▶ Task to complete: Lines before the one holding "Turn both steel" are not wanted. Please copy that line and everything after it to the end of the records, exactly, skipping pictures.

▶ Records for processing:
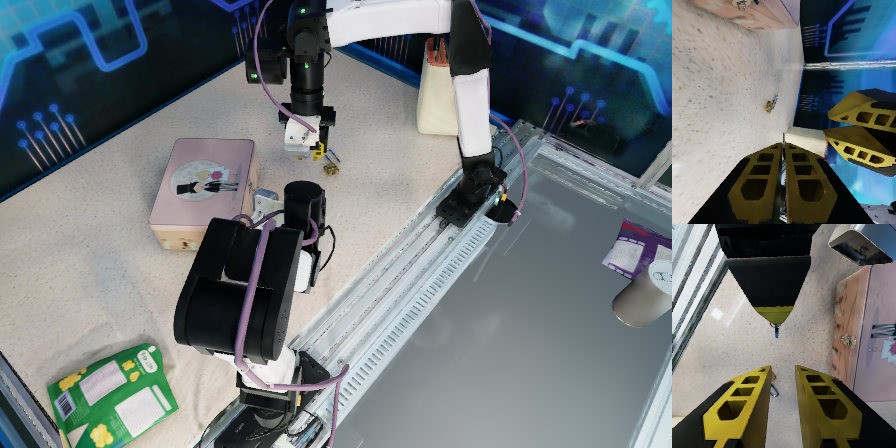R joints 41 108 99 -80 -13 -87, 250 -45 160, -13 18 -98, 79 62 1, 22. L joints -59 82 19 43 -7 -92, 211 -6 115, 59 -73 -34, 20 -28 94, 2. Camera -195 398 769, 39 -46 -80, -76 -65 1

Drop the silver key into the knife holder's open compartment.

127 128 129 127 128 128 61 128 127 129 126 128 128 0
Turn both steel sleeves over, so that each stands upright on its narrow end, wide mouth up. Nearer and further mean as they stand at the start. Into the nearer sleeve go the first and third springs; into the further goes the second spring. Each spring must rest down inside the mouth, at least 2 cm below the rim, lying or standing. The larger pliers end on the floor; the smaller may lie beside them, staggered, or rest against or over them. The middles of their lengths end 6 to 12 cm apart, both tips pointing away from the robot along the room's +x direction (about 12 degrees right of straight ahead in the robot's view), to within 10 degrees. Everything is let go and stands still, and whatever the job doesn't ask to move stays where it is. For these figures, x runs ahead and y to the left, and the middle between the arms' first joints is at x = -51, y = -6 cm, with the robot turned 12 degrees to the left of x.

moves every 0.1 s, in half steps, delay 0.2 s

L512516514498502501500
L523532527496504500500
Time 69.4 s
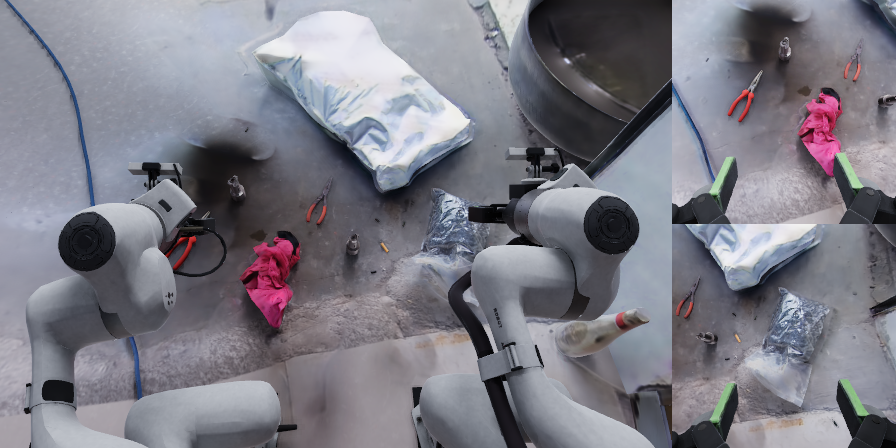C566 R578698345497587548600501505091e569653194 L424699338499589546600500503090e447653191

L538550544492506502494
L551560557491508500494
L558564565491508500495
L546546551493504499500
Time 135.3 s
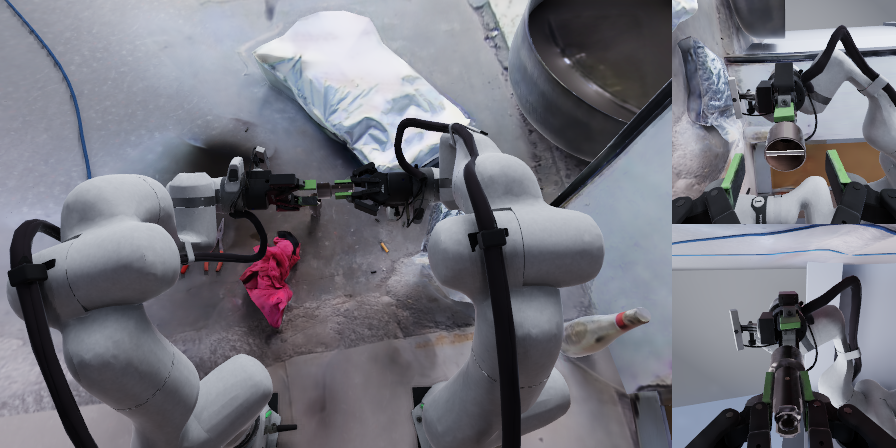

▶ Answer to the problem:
Turn both steel sleeves over, so that each stands upright on its narrow end, wide mouth up. Nearer and further mean as they stand at the start. Into the nearer sleeve go the first and third springs; into the further goes the second spring. Each spring must rest down inside the mouth, at least 2 cm below the rim, lying or standing. The larger pliers end on the floor; the smaller may lie beside them, staggered, or rest against or over them. The middles of their lengths end 6 to 12 cm apart, both tips pointing away from the robot along the room's +x direction (about 12 degrees right of straight ahead in the robot's view), to within 10 degrees. Everything is let go and stands still, and whatever the job doesn't ask to move stays where it is. For these figures, x runs ahead and y to the left, and the middle between the arms' first joints is at x = -51, y = -6 cm, with the robot turned 12 degrees to the left of x.

moves every 0.1 s, in half steps, delay 0.2 s

L512516514498502501500
L523532527496504500500
Time 69.4 s
C566 R578698345497587548600501505091e569653194 L424699338499589546600500503090e447653191

L538550544492506502494
L551560557491508500494
L558564565491508500495
L546546551493504499500
Time 135.3 s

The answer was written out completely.